The two Harbin papers step outside that framing. They do not ask whether the model is well-aligned. They ask whether the running system, whatever the model does or fails to do, is confined to what the operator authorised. They propose that this second question has a mathematical answer that the first question does not. Confinement is a property of the architecture around the model. It is not a property of the model.

This is the line that has been circling in the arXiv stream without quite being drawn. The AISI blog post of July 2 said that fixed-budget agentic capability evaluations are lower bounds, not ceilings, when the compute-vs-capability curve is still rising at the eval endpoint. The Anthropic Frontier Red Team threat intelligence report of June 3 said that catalog-based threat classifications lag deployment-time capability by at least one cycle. The arXiv preprint on evidentiary adequacy of July 1 said that runtime records produced by current agent stacks are not, on their face, sufficient evidence to support legal findings. Each of these is a statement about a governance instrument that presumes the model is the object of governance and finds that instrument coming apart.

The Harbin construction reframes the object. If confinement is an invariant of the execution architecture, then the model is not what the operator is governing. The identity digest, the gate, and the audit log are. The model becomes a component inside a system whose governance boundary sits outside it.

Where the tempo lands

The two papers were posted on July 6, 2026. The Federal Trade Commission proposed policy statement of July 1 had, five days earlier, moved substantive AI governance authority from the state civil-rights regime to the federal deceptive-practices regime by naming Colorado's statute as impliedly preempted. The instrument on the regulatory side is a policy statement running on a thirty-day comment clock. The instrument on the academic side is a proof and a reference implementation that runs at millisecond scale over one hundred physical processes with a Byzantine adversary.
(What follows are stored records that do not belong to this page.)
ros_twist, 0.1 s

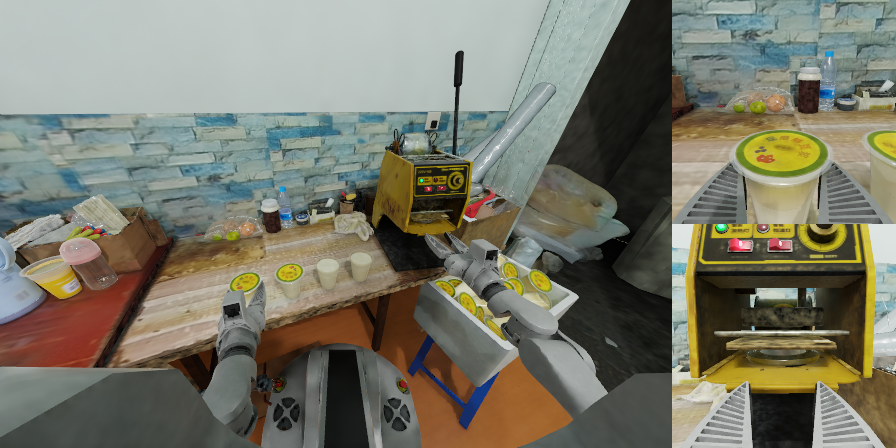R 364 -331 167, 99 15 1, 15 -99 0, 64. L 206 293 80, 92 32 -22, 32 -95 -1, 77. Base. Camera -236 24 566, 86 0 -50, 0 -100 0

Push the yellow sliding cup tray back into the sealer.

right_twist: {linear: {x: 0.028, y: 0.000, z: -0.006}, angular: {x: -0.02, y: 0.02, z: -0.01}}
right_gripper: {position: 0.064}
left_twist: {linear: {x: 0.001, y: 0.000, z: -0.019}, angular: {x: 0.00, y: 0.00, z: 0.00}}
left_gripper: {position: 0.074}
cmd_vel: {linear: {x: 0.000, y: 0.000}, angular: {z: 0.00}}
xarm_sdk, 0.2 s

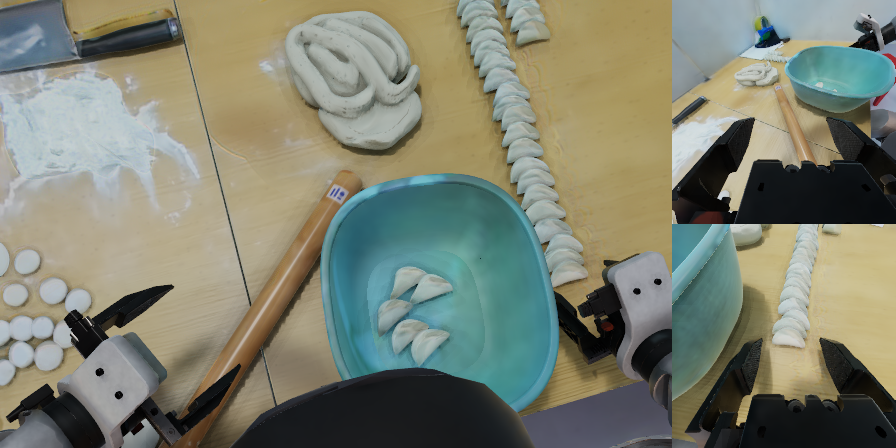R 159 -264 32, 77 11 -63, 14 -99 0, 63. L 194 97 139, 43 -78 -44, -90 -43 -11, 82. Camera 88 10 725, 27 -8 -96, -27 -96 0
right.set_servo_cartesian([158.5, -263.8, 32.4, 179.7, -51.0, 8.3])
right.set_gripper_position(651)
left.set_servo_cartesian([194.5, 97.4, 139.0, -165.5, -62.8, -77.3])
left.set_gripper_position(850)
These two instruments are not incompatible, but they are not aligned. The federal policy statement is a governance artifact whose function is to communicate an enforcement posture. The Harbin construction is a governance artifact whose function is to be an invariant that the deployed system cannot violate. One instrument decides who the sovereign is over the object. The other decides what the object is.

What remains on the table

The loop closed around an oversight function that was never instrumented. The governance artifact was retained. The governance function was not. The policy instruments and the deployment tempo are not aligned.